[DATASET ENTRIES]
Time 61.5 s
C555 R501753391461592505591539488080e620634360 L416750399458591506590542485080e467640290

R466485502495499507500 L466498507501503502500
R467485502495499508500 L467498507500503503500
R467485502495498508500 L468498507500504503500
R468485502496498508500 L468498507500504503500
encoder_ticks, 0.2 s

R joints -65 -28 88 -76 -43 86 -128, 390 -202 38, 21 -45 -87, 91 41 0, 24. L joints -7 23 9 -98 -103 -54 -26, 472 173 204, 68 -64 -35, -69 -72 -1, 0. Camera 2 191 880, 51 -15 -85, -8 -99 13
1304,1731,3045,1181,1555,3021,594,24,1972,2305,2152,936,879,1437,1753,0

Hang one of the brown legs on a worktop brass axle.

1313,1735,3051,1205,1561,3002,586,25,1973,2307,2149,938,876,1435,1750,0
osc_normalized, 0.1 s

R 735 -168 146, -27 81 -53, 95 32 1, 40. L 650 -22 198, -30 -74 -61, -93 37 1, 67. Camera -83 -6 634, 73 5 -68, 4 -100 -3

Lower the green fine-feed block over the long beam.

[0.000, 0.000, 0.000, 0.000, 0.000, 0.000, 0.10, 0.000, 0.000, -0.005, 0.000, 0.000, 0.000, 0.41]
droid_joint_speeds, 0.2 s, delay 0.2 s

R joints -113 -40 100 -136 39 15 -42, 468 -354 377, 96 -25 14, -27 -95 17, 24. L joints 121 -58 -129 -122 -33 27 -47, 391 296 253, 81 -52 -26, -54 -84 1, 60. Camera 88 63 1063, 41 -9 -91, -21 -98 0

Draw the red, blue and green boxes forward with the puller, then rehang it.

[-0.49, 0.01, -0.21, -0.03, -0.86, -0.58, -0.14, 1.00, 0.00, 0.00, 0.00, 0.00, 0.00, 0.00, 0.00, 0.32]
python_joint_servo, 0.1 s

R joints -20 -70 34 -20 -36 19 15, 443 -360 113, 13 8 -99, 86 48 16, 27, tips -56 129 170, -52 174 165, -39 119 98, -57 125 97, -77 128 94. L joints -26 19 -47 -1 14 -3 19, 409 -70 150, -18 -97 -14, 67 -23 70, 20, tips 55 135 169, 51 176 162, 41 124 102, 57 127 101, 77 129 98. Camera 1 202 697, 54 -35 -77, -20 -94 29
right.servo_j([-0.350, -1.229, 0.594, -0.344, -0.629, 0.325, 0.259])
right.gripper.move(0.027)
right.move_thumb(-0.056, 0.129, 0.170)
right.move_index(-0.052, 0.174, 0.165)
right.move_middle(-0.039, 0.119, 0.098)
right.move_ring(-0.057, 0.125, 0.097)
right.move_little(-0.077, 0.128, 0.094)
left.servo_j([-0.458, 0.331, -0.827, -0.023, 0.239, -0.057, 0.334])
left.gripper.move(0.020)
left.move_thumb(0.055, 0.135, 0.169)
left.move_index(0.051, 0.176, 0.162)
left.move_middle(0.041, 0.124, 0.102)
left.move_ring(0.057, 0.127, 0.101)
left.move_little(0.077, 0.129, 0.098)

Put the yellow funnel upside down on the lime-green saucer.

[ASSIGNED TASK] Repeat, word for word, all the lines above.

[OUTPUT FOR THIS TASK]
Time 61.5 s
C555 R501753391461592505591539488080e620634360 L416750399458591506590542485080e467640290

R466485502495499507500 L466498507501503502500
R467485502495499508500 L467498507500503503500
R467485502495498508500 L468498507500504503500
R468485502496498508500 L468498507500504503500
encoder_ticks, 0.2 s

R joints -65 -28 88 -76 -43 86 -128, 390 -202 38, 21 -45 -87, 91 41 0, 24. L joints -7 23 9 -98 -103 -54 -26, 472 173 204, 68 -64 -35, -69 -72 -1, 0. Camera 2 191 880, 51 -15 -85, -8 -99 13
1304,1731,3045,1181,1555,3021,594,24,1972,2305,2152,936,879,1437,1753,0

Hang one of the brown legs on a worktop brass axle.

1313,1735,3051,1205,1561,3002,586,25,1973,2307,2149,938,876,1435,1750,0
osc_normalized, 0.1 s

R 735 -168 146, -27 81 -53, 95 32 1, 40. L 650 -22 198, -30 -74 -61, -93 37 1, 67. Camera -83 -6 634, 73 5 -68, 4 -100 -3

Lower the green fine-feed block over the long beam.

[0.000, 0.000, 0.000, 0.000, 0.000, 0.000, 0.10, 0.000, 0.000, -0.005, 0.000, 0.000, 0.000, 0.41]
droid_joint_speeds, 0.2 s, delay 0.2 s

R joints -113 -40 100 -136 39 15 -42, 468 -354 377, 96 -25 14, -27 -95 17, 24. L joints 121 -58 -129 -122 -33 27 -47, 391 296 253, 81 -52 -26, -54 -84 1, 60. Camera 88 63 1063, 41 -9 -91, -21 -98 0

Draw the red, blue and green boxes forward with the puller, then rehang it.

[-0.49, 0.01, -0.21, -0.03, -0.86, -0.58, -0.14, 1.00, 0.00, 0.00, 0.00, 0.00, 0.00, 0.00, 0.00, 0.32]
python_joint_servo, 0.1 s

R joints -20 -70 34 -20 -36 19 15, 443 -360 113, 13 8 -99, 86 48 16, 27, tips -56 129 170, -52 174 165, -39 119 98, -57 125 97, -77 128 94. L joints -26 19 -47 -1 14 -3 19, 409 -70 150, -18 -97 -14, 67 -23 70, 20, tips 55 135 169, 51 176 162, 41 124 102, 57 127 101, 77 129 98. Camera 1 202 697, 54 -35 -77, -20 -94 29
right.servo_j([-0.350, -1.229, 0.594, -0.344, -0.629, 0.325, 0.259])
right.gripper.move(0.027)
right.move_thumb(-0.056, 0.129, 0.170)
right.move_index(-0.052, 0.174, 0.165)
right.move_middle(-0.039, 0.119, 0.098)
right.move_ring(-0.057, 0.125, 0.097)
right.move_little(-0.077, 0.128, 0.094)
left.servo_j([-0.458, 0.331, -0.827, -0.023, 0.239, -0.057, 0.334])
left.gripper.move(0.020)
left.move_thumb(0.055, 0.135, 0.169)
left.move_index(0.051, 0.176, 0.162)
left.move_middle(0.041, 0.124, 0.102)
left.move_ring(0.057, 0.127, 0.101)
left.move_little(0.077, 0.129, 0.098)

Put the yellow funnel upside down on the lime-green saucer.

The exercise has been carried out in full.